Astana. October 14. KAZAKHSTAN TODAY - Microfinance organizations in Kazakhstan are expressing concerns over low profitability amid increased government oversight, reports Ranking.kz .
Notably, 10 out of the 20 most profitable microfinance organizations (MFOs) focus on "payday loans."
As of the end of June this year, the total net profit of 221 microfinance organizations in Kazakhstan amounted to 48.6 billion tenge, which is 33.5% lower than the same period in 2023. For the entire previous year, the net profit of MFOs in Kazakhstan was 118.6 billion tenge. Out of the 221 MFOs, 156 reported net profits in the first half of this year, while 59 recorded losses," the agency writes.
The reason is the tightening of control over the microcrediting market. In October, the licenses of two MFOs were suspended, and one lost its license altogether.

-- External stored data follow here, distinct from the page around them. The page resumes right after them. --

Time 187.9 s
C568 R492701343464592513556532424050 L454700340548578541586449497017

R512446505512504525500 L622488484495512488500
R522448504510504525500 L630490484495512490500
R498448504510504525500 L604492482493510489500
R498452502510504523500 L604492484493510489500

MFOs that provide "payday loans" are complaining about excessive regulatory tightening. The maximum loan amount has been reduced from 50 to 45 MRP, the daily interest rate from 1% to 0.3%, and the maximum annual effective interest rate (AER) is now capped at 179%, whereas it could previously exceed 339%.
Companies that issue "payday loans" are expressing concern over declining profitability due to stricter requirements and policies aimed at reducing household debt. They attribute their high rates to significant credit risks, claiming that their profitability is at a minimal level - revenues barely cover expenses," the authors note.
However, despite claims of losses, in the first half of the year, half of the 20 MFOs with the highest net profit were those specializing in "payday loans."
The leader in net profit was the MFO "Robokesh.kz" (brand Zaimer) with 6 billion tenge. It is worth noting that this same company experienced a data leak affecting 2 million of its clients and also topped the list of the most profitable MFOs last year with a net profit of 15.9 billion tenge," the article specifies.
Other lenders reported profits ranging from 3.1 billion tenge to 1.7 billion.
Previously, the agency reported that Kazakhstan has been facing difficult times in terms of lending over the last two years. As of the end of eight months this year, the average interest rate on loans to individuals reached 20%. The share of loans with overdue payments in MFOs in Kazakhstan increased over the year from 10.2% to 15.4%.
Kazakhstani citizens owe 738 billion tenge in loans. Consumer loans totaled 18.7 trillion tenge, increasing by 2.2% in July 2024. In response, legislative restrictions on consumer loans and microcredits were introduced in Kazakhstan, aimed at limiting the issuance of unsecured consumer loans for large amounts. Deputies have demanded an investigation into banks that have issued loans through fraudulent means.